Findings like these are leading some researchers to propose that dogs have at least a rudimentary form of “theory of mind”, the mental capacity that enables us to understand the desires, motivations and intentions of others. It is generally accepted that a few other animals, including great apes, are capable of this mind reading to some extent, but it is nevertheless a quality reserved for only the most intelligent of species. So that puts dogs in intellectually elevated circles.
Alexandra Horowitz from Barnard College in New York agrees. Her own recent study illustrates the point: when dogs play together, they use appropriate signals for grabbing attention or signalling the desire to play depending on their playmate’s apparent level of attention, such as whether it is facing them or side-on (Animal Cognition, ). That could best be interpreted as a rudimentary theory of mind, she says: not quite mind reading, but more sophisticated than simply reading body language and reacting in stereotyped ways.
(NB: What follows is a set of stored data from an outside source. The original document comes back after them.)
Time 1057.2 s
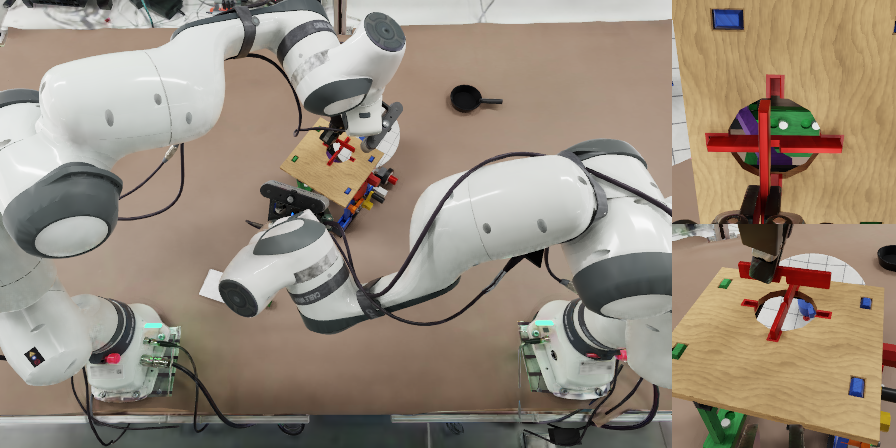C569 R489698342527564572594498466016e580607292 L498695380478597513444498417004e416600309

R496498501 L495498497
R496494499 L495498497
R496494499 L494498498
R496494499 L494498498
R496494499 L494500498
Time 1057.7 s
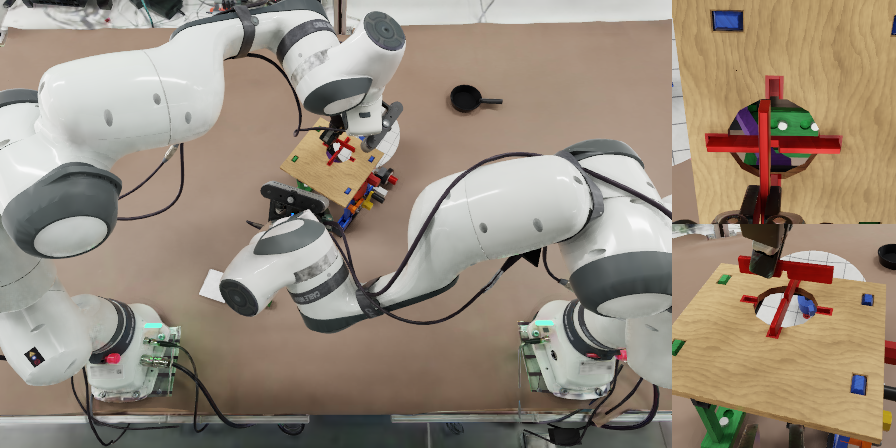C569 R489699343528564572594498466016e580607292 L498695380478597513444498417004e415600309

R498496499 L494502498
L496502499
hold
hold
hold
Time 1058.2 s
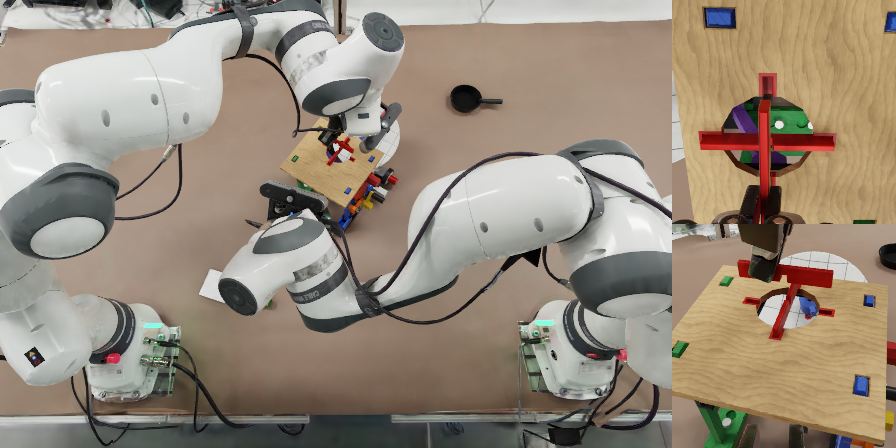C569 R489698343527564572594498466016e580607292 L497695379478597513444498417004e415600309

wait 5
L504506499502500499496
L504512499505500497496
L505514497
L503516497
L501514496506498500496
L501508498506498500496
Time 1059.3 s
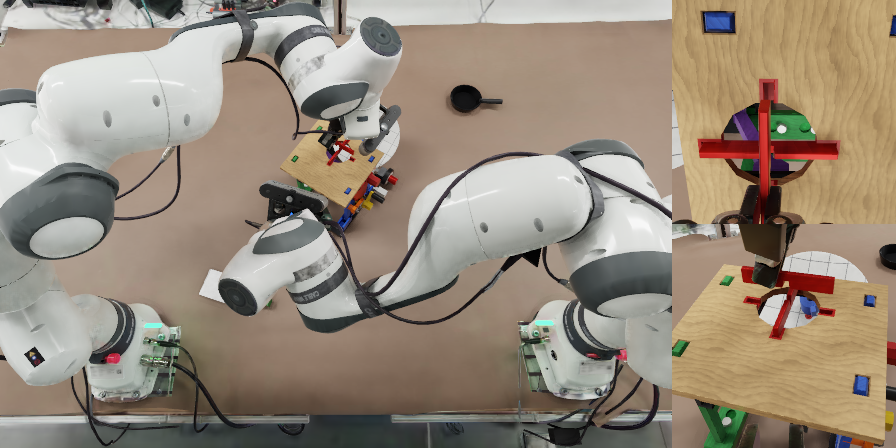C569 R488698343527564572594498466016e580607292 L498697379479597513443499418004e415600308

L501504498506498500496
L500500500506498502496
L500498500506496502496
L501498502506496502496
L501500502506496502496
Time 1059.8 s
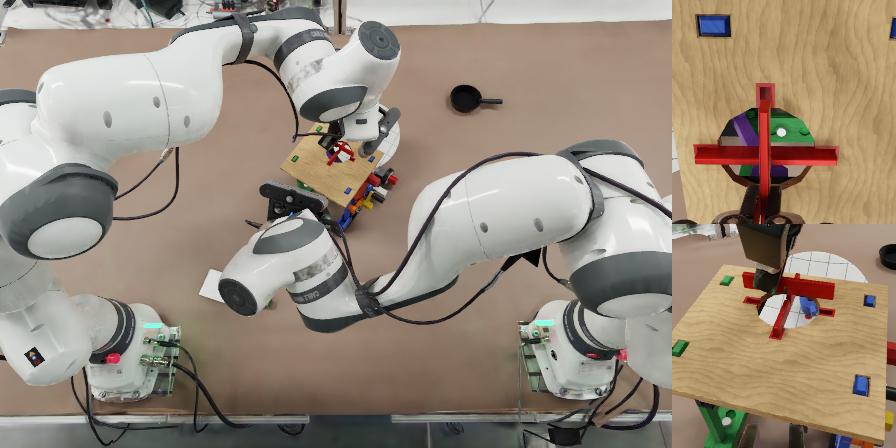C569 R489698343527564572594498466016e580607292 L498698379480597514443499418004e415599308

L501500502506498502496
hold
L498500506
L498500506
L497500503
We’ve come a long way. The study of dog psychology began with Pavlov, and even a few years ago the notion of dogs having a theory of mind would have been dismissed out of hand. As we delve deeper, however, the inner world of dogs is starting to look awfully familiar. Maybe we should be the ones feeling guilty for not realising it sooner.
Wild at heart
Genetic evidence tells us that domestic dogs are descended from grey wolves, with dogs being biologically classified as a subspecies of Canis lupus. Put a wolf into the alien environment of a human home, though, and it becomes very clear that domestication has taken dogs a long way from their wild roots.
The traits that we prize most in dogs are simply not there in wolves: they are hard to train, wary of new experiences, scared of strangers and unpredictably aggressive. They also have some rather antisocial habits. For example, they scent-mark a lot, like to escape and would probably trash your home. On the upside, wolves don’t bark – although that probably limits their ability to communicate with people (see main story). Instead, they howl.
Owning a pet wolf is increasingly fashionable and there are plenty of websites offering tips to would-be wolf tamers. However, the best advice, according to canine behaviour expert James Serpell from the University of Pennsylvania, is don’t. “Wolves do not make ideal house pets,” he says. That might also help to explain why our ancestors apparently only domesticated wolves once, despite the two species living together over large swathes of the globe for millennia.